Но чем полнее она жила этой тайной церковной жизнью, тем более одинокой чувствовала себя в мире университетском, дружеском, мире, в котором проводила гораздо больше времени, однако времени, как ей казалось тогда, удручающе пустого. Училась она все равнодушней. Фонетика, интонация, мелодика немецкого языка – нет, совсем другие мелодии и ритмы волновали ее сердце. По благословению батюшки, она начала заниматься Иисусовой молитвой – совсем не так, как прежде – по вдохновению и настроению; нет, теперь каждый день, без пропусков она брала вечером четки и молилась перед иконами ровно час. Иногда молитва не шла, хотелось присесть, отвлечься, но она гнала посторонние мысли прочь, произнося снова и снова имя Господне, и тогда ей казалось, что она таскает на себе бревна. Но именно этот трудный час наполнял и озарял расползающуюся пустоту, смягчал тупость университетской жизни.

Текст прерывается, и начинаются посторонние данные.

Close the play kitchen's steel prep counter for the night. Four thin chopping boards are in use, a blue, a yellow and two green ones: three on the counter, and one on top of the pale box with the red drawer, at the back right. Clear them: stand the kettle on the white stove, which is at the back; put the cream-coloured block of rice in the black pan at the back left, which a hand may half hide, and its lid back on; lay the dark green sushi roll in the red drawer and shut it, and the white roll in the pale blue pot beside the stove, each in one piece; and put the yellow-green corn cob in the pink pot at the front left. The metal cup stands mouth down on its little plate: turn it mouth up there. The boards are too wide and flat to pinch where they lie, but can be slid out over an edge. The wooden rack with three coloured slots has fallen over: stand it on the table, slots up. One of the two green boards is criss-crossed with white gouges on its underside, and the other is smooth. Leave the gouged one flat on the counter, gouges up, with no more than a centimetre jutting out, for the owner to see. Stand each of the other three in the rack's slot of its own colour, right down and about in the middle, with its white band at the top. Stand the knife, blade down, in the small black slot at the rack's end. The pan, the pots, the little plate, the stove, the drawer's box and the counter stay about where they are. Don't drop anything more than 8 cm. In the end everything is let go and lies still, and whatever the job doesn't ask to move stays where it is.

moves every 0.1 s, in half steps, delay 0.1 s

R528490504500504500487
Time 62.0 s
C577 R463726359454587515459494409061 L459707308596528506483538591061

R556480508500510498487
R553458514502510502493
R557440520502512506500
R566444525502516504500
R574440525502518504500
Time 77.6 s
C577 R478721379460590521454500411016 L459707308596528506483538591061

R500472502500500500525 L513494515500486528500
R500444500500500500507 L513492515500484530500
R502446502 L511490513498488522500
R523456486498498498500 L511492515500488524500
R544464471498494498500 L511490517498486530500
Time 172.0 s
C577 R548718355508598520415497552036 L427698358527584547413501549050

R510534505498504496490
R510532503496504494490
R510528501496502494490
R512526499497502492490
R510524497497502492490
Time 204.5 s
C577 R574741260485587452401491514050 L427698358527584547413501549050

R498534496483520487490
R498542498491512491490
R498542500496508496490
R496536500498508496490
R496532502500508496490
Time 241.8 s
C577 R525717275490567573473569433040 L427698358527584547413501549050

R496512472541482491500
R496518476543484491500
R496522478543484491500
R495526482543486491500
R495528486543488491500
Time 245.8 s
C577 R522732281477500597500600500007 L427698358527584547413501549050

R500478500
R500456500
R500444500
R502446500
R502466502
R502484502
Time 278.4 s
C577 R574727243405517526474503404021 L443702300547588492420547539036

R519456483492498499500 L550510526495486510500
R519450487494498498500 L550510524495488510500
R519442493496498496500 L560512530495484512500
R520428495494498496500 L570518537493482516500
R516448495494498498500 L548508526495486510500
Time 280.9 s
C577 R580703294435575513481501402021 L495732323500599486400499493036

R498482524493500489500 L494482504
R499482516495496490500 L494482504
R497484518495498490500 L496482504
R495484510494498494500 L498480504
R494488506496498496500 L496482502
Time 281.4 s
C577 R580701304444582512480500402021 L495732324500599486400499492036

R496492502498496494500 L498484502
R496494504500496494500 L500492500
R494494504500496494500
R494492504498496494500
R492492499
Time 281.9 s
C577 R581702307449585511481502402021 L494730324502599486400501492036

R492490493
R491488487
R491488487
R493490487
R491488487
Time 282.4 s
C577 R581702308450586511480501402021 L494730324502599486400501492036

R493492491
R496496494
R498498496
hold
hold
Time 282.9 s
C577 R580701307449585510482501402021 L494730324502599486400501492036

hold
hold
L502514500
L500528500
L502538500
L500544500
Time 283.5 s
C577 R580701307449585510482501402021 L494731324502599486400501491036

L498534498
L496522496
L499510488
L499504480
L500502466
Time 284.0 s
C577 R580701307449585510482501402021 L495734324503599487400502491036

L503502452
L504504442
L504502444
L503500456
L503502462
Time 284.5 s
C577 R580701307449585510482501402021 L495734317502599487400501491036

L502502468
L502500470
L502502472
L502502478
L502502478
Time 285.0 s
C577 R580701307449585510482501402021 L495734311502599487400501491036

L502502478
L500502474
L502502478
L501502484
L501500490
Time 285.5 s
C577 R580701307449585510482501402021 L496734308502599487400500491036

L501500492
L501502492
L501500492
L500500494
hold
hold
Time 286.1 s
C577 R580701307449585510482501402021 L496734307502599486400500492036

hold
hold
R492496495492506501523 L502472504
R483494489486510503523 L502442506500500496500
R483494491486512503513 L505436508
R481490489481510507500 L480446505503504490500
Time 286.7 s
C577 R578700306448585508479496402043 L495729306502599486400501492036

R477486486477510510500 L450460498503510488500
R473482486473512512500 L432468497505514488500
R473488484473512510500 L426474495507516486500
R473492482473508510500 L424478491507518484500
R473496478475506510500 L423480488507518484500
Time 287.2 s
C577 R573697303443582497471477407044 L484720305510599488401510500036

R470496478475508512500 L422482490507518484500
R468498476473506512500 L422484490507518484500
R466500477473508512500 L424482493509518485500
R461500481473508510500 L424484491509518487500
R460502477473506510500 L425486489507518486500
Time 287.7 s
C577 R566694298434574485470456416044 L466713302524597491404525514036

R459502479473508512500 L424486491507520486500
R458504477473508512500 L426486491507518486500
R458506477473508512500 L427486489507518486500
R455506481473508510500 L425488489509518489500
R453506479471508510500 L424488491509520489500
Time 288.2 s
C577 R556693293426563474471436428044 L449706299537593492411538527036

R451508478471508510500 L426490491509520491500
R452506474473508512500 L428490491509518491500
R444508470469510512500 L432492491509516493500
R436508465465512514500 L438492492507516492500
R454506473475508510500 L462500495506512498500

Да, ей было одиноко, пусто – но это ли привело ко всему последующему? Кажется, не совсем. Лишь один эпизод, возможно, таил разгадку – ив поздних поисках истока, бесчисленных попытках нащупать зерна всего происшедшего после Аня останавливалась на нем чаще всего, перечитывая и перечитывая его в своей тетрадке – эта история выглядела среди других записей исключением, хотя и она прямо была связана с отцом Антонием; но тут хотя бы зазвучали голоса чужие, в ней приняли участие другие действующие лица.
Среди бесконечных исповедей, и уже так мало значащих спустя столько времени сообщений об испрошенном и полученном благословении на сдачу экзамена, поход в гости во время Великого поста, на чтение покаянного канона и семичасовой сон, среди подробно запротоколированных жалоб и послушных батюшкиных ответов на них, среди пересказов таких простых и естественных (отчего же тогда они казались ей так проницательны, так пронзительно глубоки?) советов отца Антония по самым разным поводам, она неизменно добиралась до истории с Костей, и вновь задерживалась на ней подолгу – не тогда ли, не там ли?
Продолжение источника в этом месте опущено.